Importa recordar a jurisprudência uniformizada sobre esta matéria.
O cumprimento de tal ónus exige do recorrente que, por referência ao consignado na acta, indique concretamente as passagens (das gravações) em que se funda a impugnação (pois são estas que devem ser ouvidas, lidas ou visualizadas pelo tribunal) e pelo AUJ n.º 3/2012, de 08.03.2012 (DR, I, n.º 77, de 18.04.2012), o STJ manifestou o entendimento de que, para o efeito, basta “a referência às concretas passagens/excertos das declarações que, no entendimento do recorrente, imponham decisão diversa da assumida, desde que transcritas, na ausência de consignação na acta do início e termo das declarações”.
Ora, o recorrente limita-se a manifestar a sua divergência ou discordância em relação à análise e à valoração das provas que o tribunal fez.
Concretamente, quanto ao facto descrito sob o n.º 15, o recorrente alega que, nem do relatório do INML, nem das declarações da assistente (que “sofria de vertigens recorrentes há já longos anos”, como resultaria do teor do documento de fls. 12 do processo apensado) não se pode extrair a conclusão de que a lesão detectada (perfuração antero-inferior da membrana timpânica esquerda) tenha sido consequência de agressões físicas que lhe tivesse infligido.
O tribunal motivou assim a sua decisão relativamente a esse facto:
«Os factos presentes nos números 4. a 22. e 25. a 28. e 37. a 39. dos factos provados são centrais neste processo.
(…)
O Tribunal baseou a sua convicção a partir das declarações prestadas por C…, a ex-mulher do arguido e ofendida e que, por isso mesmo, teve conhecimento direto destes factos (razão de ciência).
(…)
A assistente foi totalmente credível pela forma sentida como prestou as declarações, sendo declarações sentidas e amarguradas nas palavras.
De salientar a postura corporal da própria assistente, em sofrimento por ter de relatar os factos que, visivelmente, tanto a magoavam (corpo defensivo e retraído na cadeira).
No entanto a assistente foi firme e segura ao relatar os factos.
É certo que a assistente não sabia indicar o dia em concreto em que todos os factos ocorreram.
Mas tal não lhe retira credibilidade. De facto, os factos que ocorrem com muita regularidade tornam-se mais difusos, em termos temporais, à memória. Por exemplo, toda a pessoa comum é capaz de dizer que comeu batatas no ano de 2017, mas se questionar em que datas específicas, dificilmente alguém conseguirá assegurar um dia em particular.
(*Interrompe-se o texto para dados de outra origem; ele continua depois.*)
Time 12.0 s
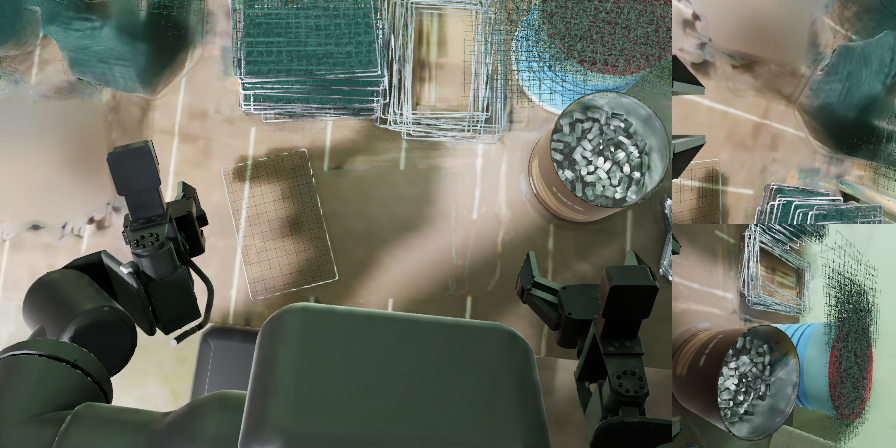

O mesmo sucede com a memória da assistente, relativamente a dias concretos em que os factos, imputados ao arguido, ocorreram, já que eram quotidianos. O Tribunal não tem nenhuma dúvida de que os factos ocorreram mesmo.
Sobre a perfuração do tímpano e as consequências, o Tribunal valorou o relatório de fls. 218 a 220».
A opção do tribunal de conferir irrestrito crédito à assistente e as suas declarações prestadas em audiência terem sido, praticamente, o único meio de prova (as testemunhas D… e E… nada presenciaram) em que assentou a sua convicção para dar como provados os factos considerados “centrais” neste processo não é, por si só, merecedora de qualquer reparo ou crítica.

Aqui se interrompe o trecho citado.